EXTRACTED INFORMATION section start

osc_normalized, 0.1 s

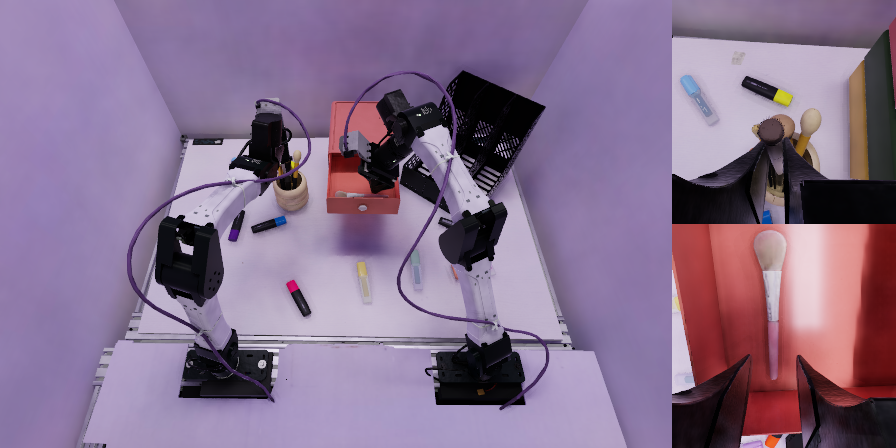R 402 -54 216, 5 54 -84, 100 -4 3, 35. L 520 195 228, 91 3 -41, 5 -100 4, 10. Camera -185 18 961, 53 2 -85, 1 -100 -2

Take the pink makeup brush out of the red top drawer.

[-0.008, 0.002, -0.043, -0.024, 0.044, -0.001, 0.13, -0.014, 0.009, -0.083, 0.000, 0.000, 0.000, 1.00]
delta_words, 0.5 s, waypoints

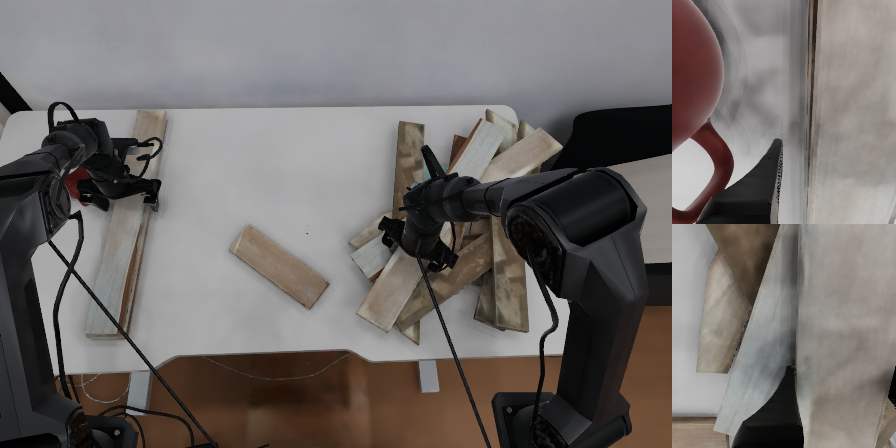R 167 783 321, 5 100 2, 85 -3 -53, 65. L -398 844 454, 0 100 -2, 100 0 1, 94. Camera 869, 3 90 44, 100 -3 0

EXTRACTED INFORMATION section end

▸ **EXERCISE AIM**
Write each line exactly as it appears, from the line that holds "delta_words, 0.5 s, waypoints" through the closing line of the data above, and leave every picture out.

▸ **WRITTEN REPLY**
delta_words, 0.5 s, waypoints

R 167 783 321, 5 100 2, 85 -3 -53, 65. L -398 844 454, 0 100 -2, 100 0 1, 94. Camera 869, 3 90 44, 100 -3 0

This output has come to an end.